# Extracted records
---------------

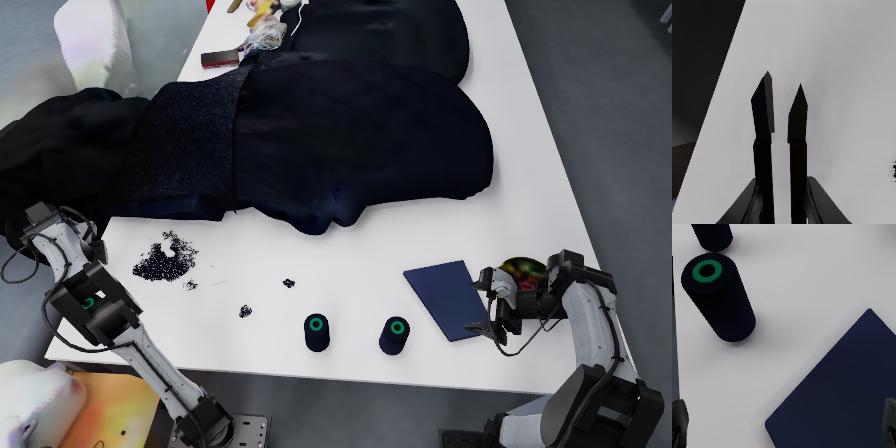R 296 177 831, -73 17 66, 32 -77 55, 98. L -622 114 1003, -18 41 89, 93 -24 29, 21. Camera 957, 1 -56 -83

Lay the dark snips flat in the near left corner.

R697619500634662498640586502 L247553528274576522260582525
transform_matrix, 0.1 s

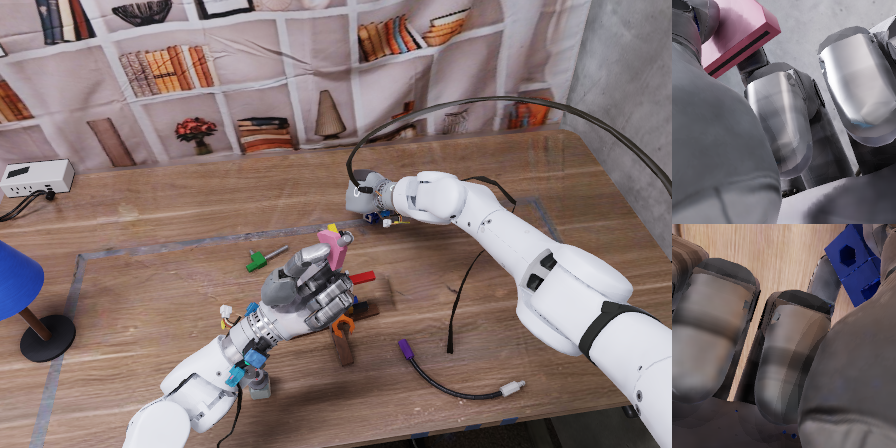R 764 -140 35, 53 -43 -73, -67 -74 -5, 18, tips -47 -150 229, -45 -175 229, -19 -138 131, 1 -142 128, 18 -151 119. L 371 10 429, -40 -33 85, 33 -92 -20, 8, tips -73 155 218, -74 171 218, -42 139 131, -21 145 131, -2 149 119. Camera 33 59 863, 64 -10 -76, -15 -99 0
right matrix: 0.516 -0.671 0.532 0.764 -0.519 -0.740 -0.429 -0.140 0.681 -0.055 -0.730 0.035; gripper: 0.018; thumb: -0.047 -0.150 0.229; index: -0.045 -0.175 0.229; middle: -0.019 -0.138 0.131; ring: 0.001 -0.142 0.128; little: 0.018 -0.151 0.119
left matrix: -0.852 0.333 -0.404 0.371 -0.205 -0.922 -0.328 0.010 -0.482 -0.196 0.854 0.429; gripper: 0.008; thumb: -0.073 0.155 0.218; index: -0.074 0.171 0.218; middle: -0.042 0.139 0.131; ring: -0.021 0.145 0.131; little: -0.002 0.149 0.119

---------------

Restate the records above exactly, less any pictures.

R 296 177 831, -73 17 66, 32 -77 55, 98. L -622 114 1003, -18 41 89, 93 -24 29, 21. Camera 957, 1 -56 -83

Lay the dark snips flat in the near left corner.

R697619500634662498640586502 L247553528274576522260582525
transform_matrix, 0.1 s

R 764 -140 35, 53 -43 -73, -67 -74 -5, 18, tips -47 -150 229, -45 -175 229, -19 -138 131, 1 -142 128, 18 -151 119. L 371 10 429, -40 -33 85, 33 -92 -20, 8, tips -73 155 218, -74 171 218, -42 139 131, -21 145 131, -2 149 119. Camera 33 59 863, 64 -10 -76, -15 -99 0
right matrix: 0.516 -0.671 0.532 0.764 -0.519 -0.740 -0.429 -0.140 0.681 -0.055 -0.730 0.035; gripper: 0.018; thumb: -0.047 -0.150 0.229; index: -0.045 -0.175 0.229; middle: -0.019 -0.138 0.131; ring: 0.001 -0.142 0.128; little: 0.018 -0.151 0.119
left matrix: -0.852 0.333 -0.404 0.371 -0.205 -0.922 -0.328 0.010 -0.482 -0.196 0.854 0.429; gripper: 0.008; thumb: -0.073 0.155 0.218; index: -0.074 0.171 0.218; middle: -0.042 0.139 0.131; ring: -0.021 0.145 0.131; little: -0.002 0.149 0.119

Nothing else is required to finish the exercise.